2.3.2. Construction of a Multi-Scenario Model for the Carbon Sequestration Potential in Forest Vegetation

Forest biomass gradually reaches a balance as a forest grows. Logistic equations can be used to describe the relationship between biomass and forest age [37]. The vegetation biomass calculation formula is as follows:

$$B_t=\frac{B_{\max }}{1+(\frac{B_{\max }}{B_t{}_{{}_0}}-1)\times e^{-V_0(t-t_0)}}$$

(5)

where $B_t$ is the vegetation biomass at time $t$ of forest age (Mg/ha); $V_0$ is the intrinsic growth rate of vegetation (%); $B_{\max }$ is the maximum biomass of vegetation (Mg/ha); $t$ is forest age (a); and $B_{t_0}$ is the initial biomass parameter, when $t$ = $t_0$, $B$ = $B_{t_0}$.

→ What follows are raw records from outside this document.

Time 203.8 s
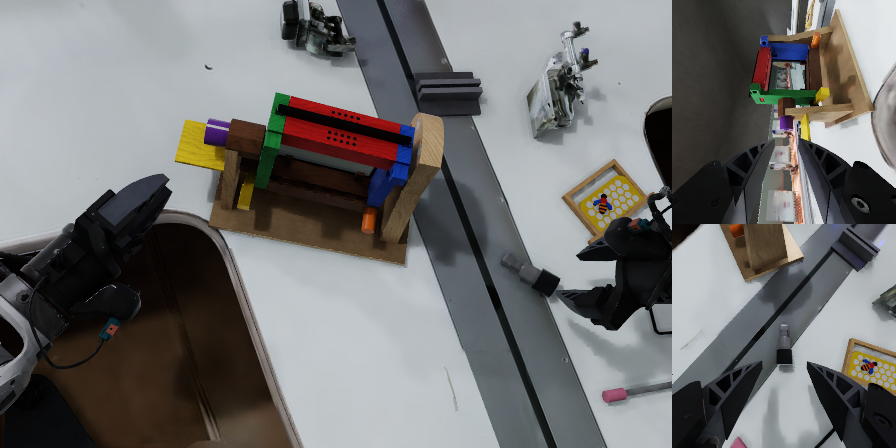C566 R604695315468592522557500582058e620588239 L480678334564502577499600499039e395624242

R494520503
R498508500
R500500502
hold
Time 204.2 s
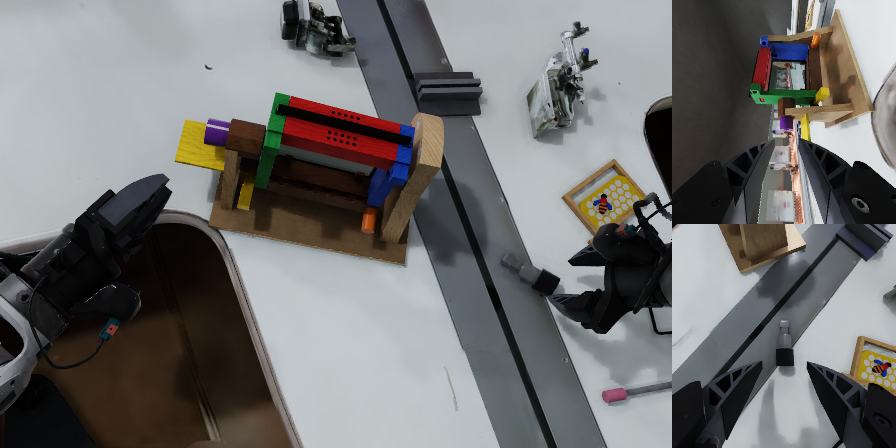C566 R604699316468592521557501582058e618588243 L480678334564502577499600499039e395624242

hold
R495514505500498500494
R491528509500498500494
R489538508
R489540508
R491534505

Due to the lack of real-time vegetation intrinsic growth rate data, this study made suitability adjustments to the intrinsic growth rate parameters of some scholars [37,38], improving the regional suitability of the model application. Extract mean annual precipitation (mm) and mean annual temperature (°C) data under future climate scenarios using the “Extract Multi Values to Point” tool in ArcGIS10.5, 0.5 was used as the coefficient for converting vegetation biomass into carbon storage [39], and the carbon sequestration capacity of future forest vegetation in Chongqing was predicted using the FCS model. This model was constructed based on the logistic equation, taking the measured carbon storage data of more than 3300 sample plots and forest age as input parameters, validated using 78 forest succession series data in China, and combined with vital factors such as temperature, precipitation, and forest age. Model construction, verification, and some prediction results have been published previously [38,40,41]. This study calculated the changes in vegetation carbon sequestration and carbon sequestration rate over 10 years, and the data in the study were the average values of four climate scenarios. Additionally, the study analyzed data over two time periods, 2010–2030 and 2030–2060, to realize the phased goals of carbon peaking and carbon neutrality.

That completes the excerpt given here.